Трое стояли, наклонив головы.
— Мы хотели бы попросить вашего позволения на еще один разговор, — вполголоса разъяснил похожий на академика. И наклонил голову так, что чуть не упали очки.
— Сколько можно, господа? — сказал воспитанный мальчик Май со скрученным раздражением. — Мы переговорили уже обо всем…
— И тем не менее… — выговорил худой, нервно шевеля опущенными пальцами. — Еще одна беседа. Последний раз…
— Ну, говорите… — хмуро сказал Май.
— Было бы удобнее разговаривать сидя, — вполголоса напомнил похожий на академика.
— Ну так садитесь, — пожал плечами Май. — Вон стулья.
Круглолицый чуть улыбнулся:
— Но мы не можем сидеть, если не соблаговолите сесть вы… ваше величество.
Четвертая часть. Песня про ёлочку…
Глава 1
Май спиной вперед прыгнул на подоконник. Сел, поставил правую ногу на батарею под окном, а левой заболтал у пола. Обхватил колено. Проговорил, глядя на оконный косяк:
— Вы хотите сообщить что-то новое, господа?
— Ну-у… возможно, что и нет, ваше величество, — признался похожий на академика, присаживаясь на шаткий конторский стул (остальные тоже сели). — Но мы надеемся, что на сей раз наши аргументы будут более весомыми, а вы, ваше величество, более… вдумчивы.
— Боюсь, у меня это не получится, профессор.
— Может, и получиться… при желании, — ласково, как дошкольнику, — сказал круглолицый.
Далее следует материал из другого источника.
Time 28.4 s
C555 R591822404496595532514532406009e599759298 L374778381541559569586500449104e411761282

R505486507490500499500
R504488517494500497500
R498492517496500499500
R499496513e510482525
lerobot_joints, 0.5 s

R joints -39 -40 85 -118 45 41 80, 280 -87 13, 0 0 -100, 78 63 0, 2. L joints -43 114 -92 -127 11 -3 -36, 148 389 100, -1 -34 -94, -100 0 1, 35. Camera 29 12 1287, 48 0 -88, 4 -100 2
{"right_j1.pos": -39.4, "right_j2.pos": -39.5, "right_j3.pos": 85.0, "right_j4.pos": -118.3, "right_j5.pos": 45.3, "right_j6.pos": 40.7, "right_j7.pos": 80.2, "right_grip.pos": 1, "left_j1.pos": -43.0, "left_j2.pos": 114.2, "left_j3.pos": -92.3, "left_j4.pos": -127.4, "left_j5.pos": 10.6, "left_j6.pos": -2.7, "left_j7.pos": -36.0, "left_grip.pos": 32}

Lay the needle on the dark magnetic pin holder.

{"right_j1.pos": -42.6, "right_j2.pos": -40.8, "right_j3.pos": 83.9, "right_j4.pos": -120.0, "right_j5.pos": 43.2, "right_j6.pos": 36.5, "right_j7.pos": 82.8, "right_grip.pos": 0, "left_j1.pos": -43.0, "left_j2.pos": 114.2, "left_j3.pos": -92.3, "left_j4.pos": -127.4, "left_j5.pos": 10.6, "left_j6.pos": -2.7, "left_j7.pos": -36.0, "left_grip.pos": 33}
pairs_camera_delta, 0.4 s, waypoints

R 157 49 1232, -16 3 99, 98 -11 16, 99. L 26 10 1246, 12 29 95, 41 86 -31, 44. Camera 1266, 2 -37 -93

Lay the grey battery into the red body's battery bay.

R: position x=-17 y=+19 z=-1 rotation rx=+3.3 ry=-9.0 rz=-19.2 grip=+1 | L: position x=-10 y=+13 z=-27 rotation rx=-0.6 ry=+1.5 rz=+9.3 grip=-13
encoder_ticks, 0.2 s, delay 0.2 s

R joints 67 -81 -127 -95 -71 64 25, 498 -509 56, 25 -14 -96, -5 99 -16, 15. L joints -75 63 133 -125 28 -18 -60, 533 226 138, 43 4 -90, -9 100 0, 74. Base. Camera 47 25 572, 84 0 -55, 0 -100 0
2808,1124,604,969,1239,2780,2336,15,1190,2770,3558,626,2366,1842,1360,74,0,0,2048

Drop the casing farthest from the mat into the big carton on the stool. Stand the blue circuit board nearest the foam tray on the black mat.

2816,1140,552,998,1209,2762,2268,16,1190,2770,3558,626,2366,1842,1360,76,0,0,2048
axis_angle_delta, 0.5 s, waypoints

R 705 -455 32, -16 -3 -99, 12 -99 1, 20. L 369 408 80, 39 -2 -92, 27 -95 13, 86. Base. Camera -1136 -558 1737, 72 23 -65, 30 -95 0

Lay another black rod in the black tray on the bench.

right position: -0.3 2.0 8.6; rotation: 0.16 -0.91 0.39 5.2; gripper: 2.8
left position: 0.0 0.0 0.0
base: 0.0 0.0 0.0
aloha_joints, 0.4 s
— У меня нет желания, господин депутат, — отозвался Май, покачивая ногой в стоптанной кроссовке. — Что еще?
— Но, ваше величество… — человек с худым лицом сел прямо, как деревянный. И голос казался деревянным. — Кроме личных желаний и нежеланий есть веления судьбы. Вы потомок древнейшего рода, носитель множества титулов, легитимный самодержец… Вы офицер, в конце концов?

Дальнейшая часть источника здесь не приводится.